MACHINING CFRP: COMPARATIVE PERFORMANCE OF CNC MACHINE TOOL AND SERIAL-KINEMATIC ROBOT

Recycled carbon-fiber composites are gaining importance as industries pursue more sustainable material strategies, yet their heterogeneous microstructures and reduced stiffness make them challenging to machine consistently. This study compares how a conventional 5-axis CNC machining center and an industrial robotic system perform when milling and drilling recycled CFRPs, with the goal of understanding how machine rigidity and process stability influence both material integrity and energy use.

A set of controlled experiments was carried out to measure cutting forces, spindle torque, power consumption, and surface quality across varying feed rates, spindle speeds, and tool engagement conditions. These tests reveal how each platform’s structural stiffness and motion-control design shape its response to the dynamic demands of machining recycled composites, which are particularly vulnerable to deflection-induced damage and unstable cutting, compared to first-use CFRP laminates.

The results show that the CNC system consistently provides higher stability which produces smaller force-induced deviations, lower specific energy consumption, and cleaner surface benefits that help preserve the already variable structure of recycled CFRPs.
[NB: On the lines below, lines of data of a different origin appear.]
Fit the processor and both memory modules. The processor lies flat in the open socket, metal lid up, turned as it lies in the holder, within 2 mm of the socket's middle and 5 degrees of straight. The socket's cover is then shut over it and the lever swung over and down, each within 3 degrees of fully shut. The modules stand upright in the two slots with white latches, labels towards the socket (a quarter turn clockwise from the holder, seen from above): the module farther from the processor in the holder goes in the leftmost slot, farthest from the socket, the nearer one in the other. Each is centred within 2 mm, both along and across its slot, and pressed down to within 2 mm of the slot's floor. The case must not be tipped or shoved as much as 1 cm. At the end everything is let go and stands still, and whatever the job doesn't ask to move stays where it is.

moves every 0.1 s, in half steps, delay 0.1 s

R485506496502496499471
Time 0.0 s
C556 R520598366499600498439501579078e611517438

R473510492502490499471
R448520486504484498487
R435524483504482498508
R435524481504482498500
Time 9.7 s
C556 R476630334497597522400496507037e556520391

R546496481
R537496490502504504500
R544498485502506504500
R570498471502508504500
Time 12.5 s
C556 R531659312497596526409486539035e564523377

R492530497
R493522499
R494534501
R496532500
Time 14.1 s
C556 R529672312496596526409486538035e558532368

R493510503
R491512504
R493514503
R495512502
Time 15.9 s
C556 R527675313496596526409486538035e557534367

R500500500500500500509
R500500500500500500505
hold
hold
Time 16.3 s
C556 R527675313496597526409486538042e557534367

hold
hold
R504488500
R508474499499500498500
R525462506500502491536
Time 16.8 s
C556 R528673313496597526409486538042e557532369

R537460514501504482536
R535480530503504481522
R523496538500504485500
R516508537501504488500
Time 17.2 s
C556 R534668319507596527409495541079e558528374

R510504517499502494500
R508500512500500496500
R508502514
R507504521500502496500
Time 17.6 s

The robotic system, while more compliant, performs well in machining recycled CFRPs under optimized low-load conditions, indicating its potential for flexible machining tasks where adaptability and workspace size outweigh the need for high precision.

Overall, this work offers new insight into how recycled CFRPs can be machined more reliably and sustainably. By clarifying the respective strengths of CNC and robotic platforms, the study supports informed integration of both technologies into future recycling and remanufacturing workflows.